GILBERT (AZFamily) -- A potential cure for a rare type of blood cancer is currently being used to treat 150 patients at various healthcare centers in the Valley.
Details about the medical breakthrough are being unveiled this week at a major national oncology conference.
It's called CARVYKTI, and it's a kind of therapy that genetically modifies a patient's immune system to fight cancer.
For patients like Susan Lehman, it's giving her health and hope.
"I trust God with my life and with what He has in His plans for me and so that gave me a sense of peace, but it still a scary a thing and telling the kids was hard," said Lehman.
It's been a decade since Lehman was diagnosed with multiple myeloma. The rare type of blood cancer develops in plasma cells in bone marrow.
"That was one of the first kind of things that we heard was well it's treatable, but it's not curable," said Lehman.
Over the years, the 60-year-old mother of four has been in and out of remission.
She's undergone two stem cell transplants and a slew of other treatments.
Then, in March, her oncologist, Banner Health Dr. Sumit Madan, had her try something new: CARVYKTI.
"These types of therapies have been revolutionizing the way we treat multiple myeloma," said Dr. Madan.
Lehman said the immunotherapy has made a big difference just two months in.
"Since then I'm back out hiking and pretty much back to normal," said Lehman.
CARVYKTI is an option for multiple myeloma patients when traditional cancer treatments are no longer effective.
"It utilizes the patients own immune cells to act against the cancer cells," said Dr.

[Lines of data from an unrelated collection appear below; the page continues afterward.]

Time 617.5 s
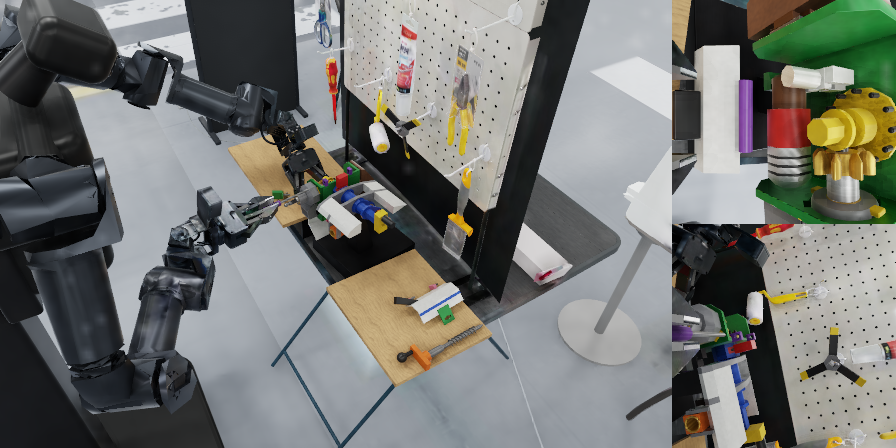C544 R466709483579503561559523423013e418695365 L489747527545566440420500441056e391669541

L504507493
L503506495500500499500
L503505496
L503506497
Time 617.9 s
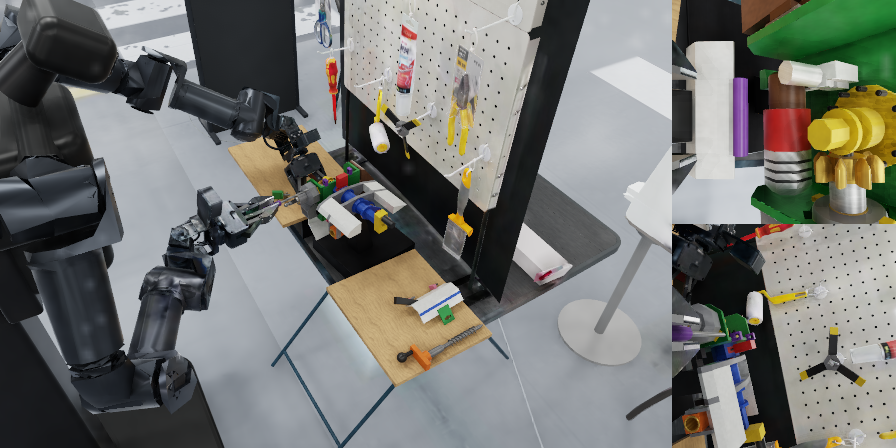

Madan.
It's been approved for three years, but new, longer-term data from a study show that CARVYKTI doesn't just slow down the progression of the disease; it helps patients live much longer.

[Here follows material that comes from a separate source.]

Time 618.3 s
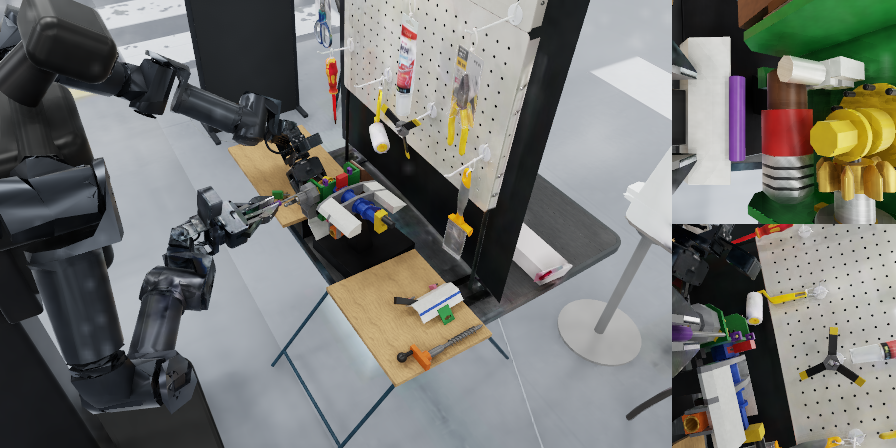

"Historically the outcome of these patients is pretty poor with the average survival of under a year," said Dr. Madan.
It's being hailed as a major medical breakthrough, and even a possible cure.
"If you look at the average age of when a patient with multiple myeloma is diagnosed, they're about 70 years and so if I'm able to keep that patient alive for the next 10-15 years...and they're not dying from their cancer then to me it is a cure," said Dr. Madan.
And the words cure and cancer in the same sentence encourage patients like Lehman to keep fighting.
"I just can't even fathom, I really can't. It just would change my life," said Lehman. "This is the most hopeful that I've been in a long time."
The landmark data that illustrates this improved survival rate will be presented this week at the American Society of Clinical Oncology Annual Meeting in Chicago.